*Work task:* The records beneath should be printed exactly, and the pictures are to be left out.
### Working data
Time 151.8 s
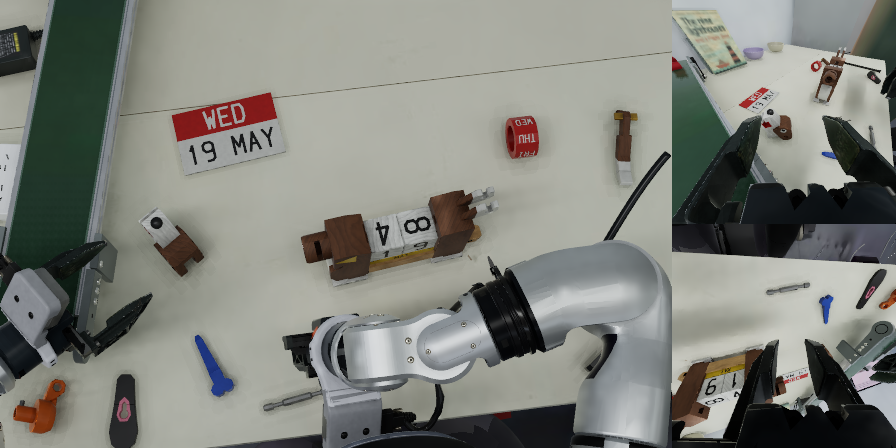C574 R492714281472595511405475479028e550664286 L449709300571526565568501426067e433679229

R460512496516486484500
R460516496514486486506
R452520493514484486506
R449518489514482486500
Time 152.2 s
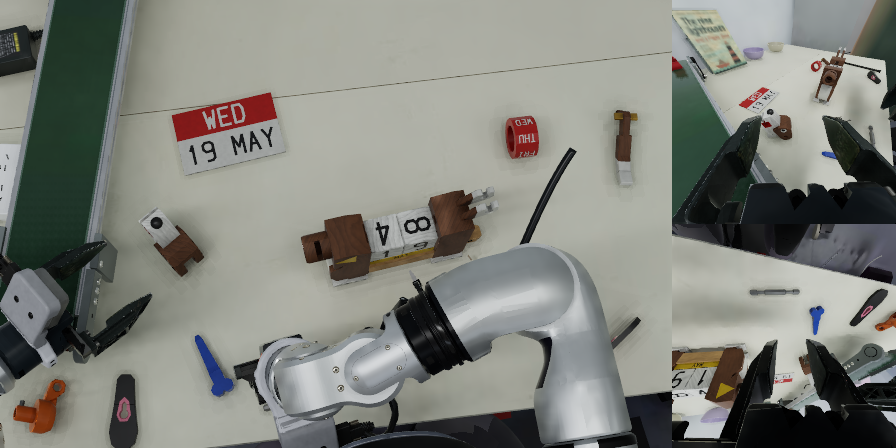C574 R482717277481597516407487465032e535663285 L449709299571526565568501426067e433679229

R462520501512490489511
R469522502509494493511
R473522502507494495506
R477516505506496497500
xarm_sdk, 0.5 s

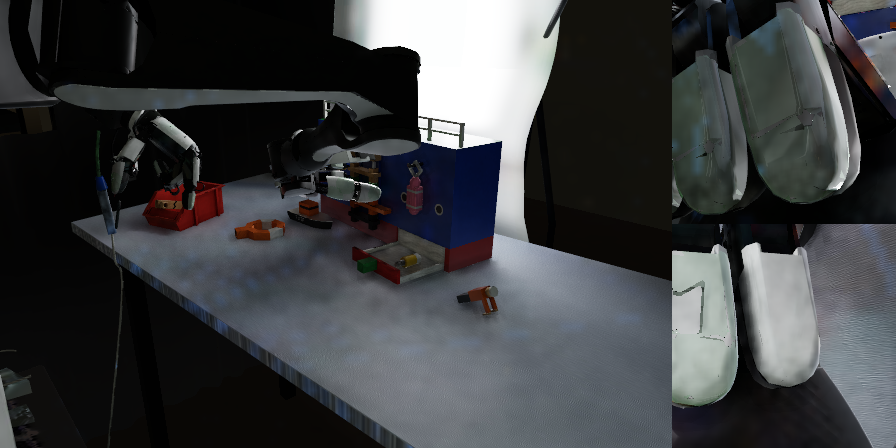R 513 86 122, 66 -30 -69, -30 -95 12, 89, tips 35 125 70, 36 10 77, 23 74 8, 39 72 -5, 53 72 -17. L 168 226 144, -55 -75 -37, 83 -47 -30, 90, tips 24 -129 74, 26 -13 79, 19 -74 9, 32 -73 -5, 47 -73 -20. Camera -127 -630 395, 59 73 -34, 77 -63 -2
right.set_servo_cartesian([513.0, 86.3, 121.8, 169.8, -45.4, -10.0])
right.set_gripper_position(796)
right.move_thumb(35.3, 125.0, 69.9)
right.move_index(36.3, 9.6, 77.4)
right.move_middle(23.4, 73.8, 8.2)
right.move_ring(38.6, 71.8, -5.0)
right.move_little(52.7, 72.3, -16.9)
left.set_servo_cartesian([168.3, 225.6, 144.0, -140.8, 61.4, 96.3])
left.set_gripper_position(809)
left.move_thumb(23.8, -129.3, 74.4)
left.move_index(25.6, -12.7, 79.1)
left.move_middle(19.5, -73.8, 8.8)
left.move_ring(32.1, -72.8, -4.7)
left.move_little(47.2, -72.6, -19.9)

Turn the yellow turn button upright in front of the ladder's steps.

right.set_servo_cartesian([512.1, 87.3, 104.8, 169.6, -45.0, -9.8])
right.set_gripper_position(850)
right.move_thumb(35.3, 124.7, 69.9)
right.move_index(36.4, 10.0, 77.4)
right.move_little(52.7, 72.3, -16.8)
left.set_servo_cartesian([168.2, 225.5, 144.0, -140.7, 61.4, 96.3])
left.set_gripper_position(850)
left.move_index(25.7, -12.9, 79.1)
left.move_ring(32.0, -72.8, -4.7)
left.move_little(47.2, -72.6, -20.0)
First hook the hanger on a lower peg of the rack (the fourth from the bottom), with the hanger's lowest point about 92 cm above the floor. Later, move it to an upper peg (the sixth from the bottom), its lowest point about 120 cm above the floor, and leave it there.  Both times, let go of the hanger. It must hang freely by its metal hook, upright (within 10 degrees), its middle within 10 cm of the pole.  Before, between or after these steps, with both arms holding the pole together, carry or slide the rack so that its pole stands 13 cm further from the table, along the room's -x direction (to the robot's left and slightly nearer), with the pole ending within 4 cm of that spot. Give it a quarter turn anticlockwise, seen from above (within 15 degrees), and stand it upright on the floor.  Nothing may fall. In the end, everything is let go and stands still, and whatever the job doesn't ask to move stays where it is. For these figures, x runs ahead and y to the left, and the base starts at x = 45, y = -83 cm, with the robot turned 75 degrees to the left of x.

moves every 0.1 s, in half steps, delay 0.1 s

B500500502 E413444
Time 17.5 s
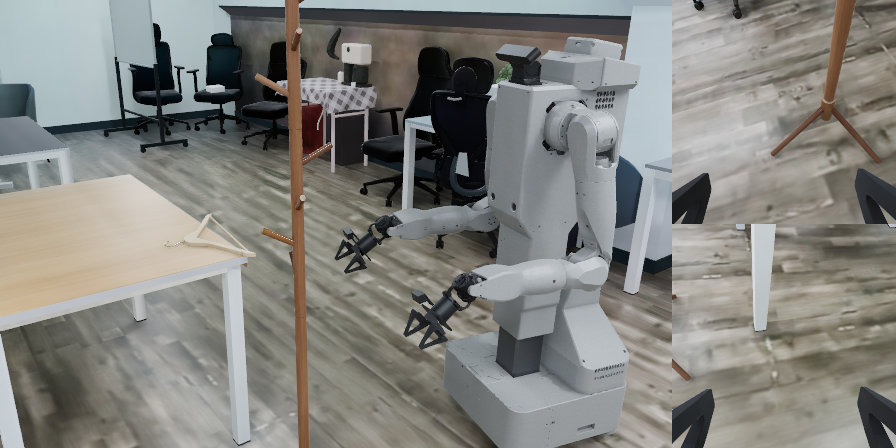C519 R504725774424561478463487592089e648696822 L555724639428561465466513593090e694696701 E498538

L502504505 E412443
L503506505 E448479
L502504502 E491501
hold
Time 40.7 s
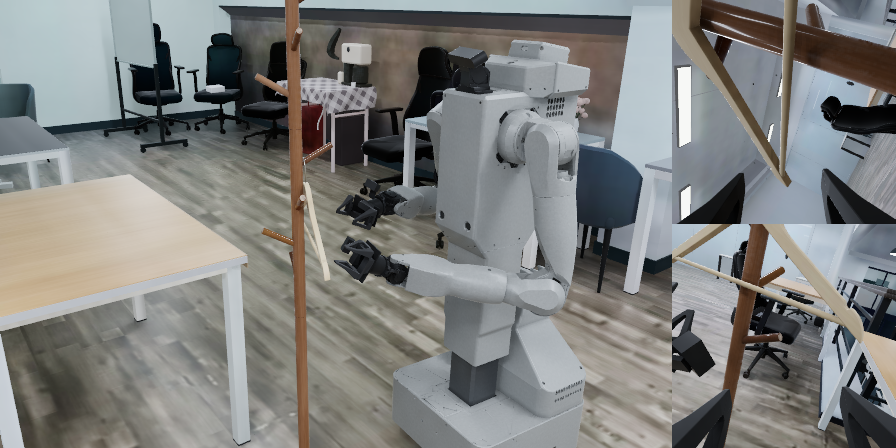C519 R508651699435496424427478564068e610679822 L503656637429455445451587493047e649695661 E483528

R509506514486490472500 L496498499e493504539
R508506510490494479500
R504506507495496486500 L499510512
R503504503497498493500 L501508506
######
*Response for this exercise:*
Time 151.8 s
C574 R492714281472595511405475479028e550664286 L449709300571526565568501426067e433679229

R460512496516486484500
R460516496514486486506
R452520493514484486506
R449518489514482486500
Time 152.2 s
C574 R482717277481597516407487465032e535663285 L449709299571526565568501426067e433679229

R462520501512490489511
R469522502509494493511
R473522502507494495506
R477516505506496497500
xarm_sdk, 0.5 s

R 513 86 122, 66 -30 -69, -30 -95 12, 89, tips 35 125 70, 36 10 77, 23 74 8, 39 72 -5, 53 72 -17. L 168 226 144, -55 -75 -37, 83 -47 -30, 90, tips 24 -129 74, 26 -13 79, 19 -74 9, 32 -73 -5, 47 -73 -20. Camera -127 -630 395, 59 73 -34, 77 -63 -2
right.set_servo_cartesian([513.0, 86.3, 121.8, 169.8, -45.4, -10.0])
right.set_gripper_position(796)
right.move_thumb(35.3, 125.0, 69.9)
right.move_index(36.3, 9.6, 77.4)
right.move_middle(23.4, 73.8, 8.2)
right.move_ring(38.6, 71.8, -5.0)
right.move_little(52.7, 72.3, -16.9)
left.set_servo_cartesian([168.3, 225.6, 144.0, -140.8, 61.4, 96.3])
left.set_gripper_position(809)
left.move_thumb(23.8, -129.3, 74.4)
left.move_index(25.6, -12.7, 79.1)
left.move_middle(19.5, -73.8, 8.8)
left.move_ring(32.1, -72.8, -4.7)
left.move_little(47.2, -72.6, -19.9)

Turn the yellow turn button upright in front of the ladder's steps.

right.set_servo_cartesian([512.1, 87.3, 104.8, 169.6, -45.0, -9.8])
right.set_gripper_position(850)
right.move_thumb(35.3, 124.7, 69.9)
right.move_index(36.4, 10.0, 77.4)
right.move_little(52.7, 72.3, -16.8)
left.set_servo_cartesian([168.2, 225.5, 144.0, -140.7, 61.4, 96.3])
left.set_gripper_position(850)
left.move_index(25.7, -12.9, 79.1)
left.move_ring(32.0, -72.8, -4.7)
left.move_little(47.2, -72.6, -20.0)
First hook the hanger on a lower peg of the rack (the fourth from the bottom), with the hanger's lowest point about 92 cm above the floor. Later, move it to an upper peg (the sixth from the bottom), its lowest point about 120 cm above the floor, and leave it there.  Both times, let go of the hanger. It must hang freely by its metal hook, upright (within 10 degrees), its middle within 10 cm of the pole.  Before, between or after these steps, with both arms holding the pole together, carry or slide the rack so that its pole stands 13 cm further from the table, along the room's -x direction (to the robot's left and slightly nearer), with the pole ending within 4 cm of that spot. Give it a quarter turn anticlockwise, seen from above (within 15 degrees), and stand it upright on the floor.  Nothing may fall. In the end, everything is let go and stands still, and whatever the job doesn't ask to move stays where it is. For these figures, x runs ahead and y to the left, and the base starts at x = 45, y = -83 cm, with the robot turned 75 degrees to the left of x.

moves every 0.1 s, in half steps, delay 0.1 s

B500500502 E413444
Time 17.5 s
C519 R504725774424561478463487592089e648696822 L555724639428561465466513593090e694696701 E498538

L502504505 E412443
L503506505 E448479
L502504502 E491501
hold
Time 40.7 s
C519 R508651699435496424427478564068e610679822 L503656637429455445451587493047e649695661 E483528

R509506514486490472500 L496498499e493504539
R508506510490494479500
R504506507495496486500 L499510512
R503504503497498493500 L501508506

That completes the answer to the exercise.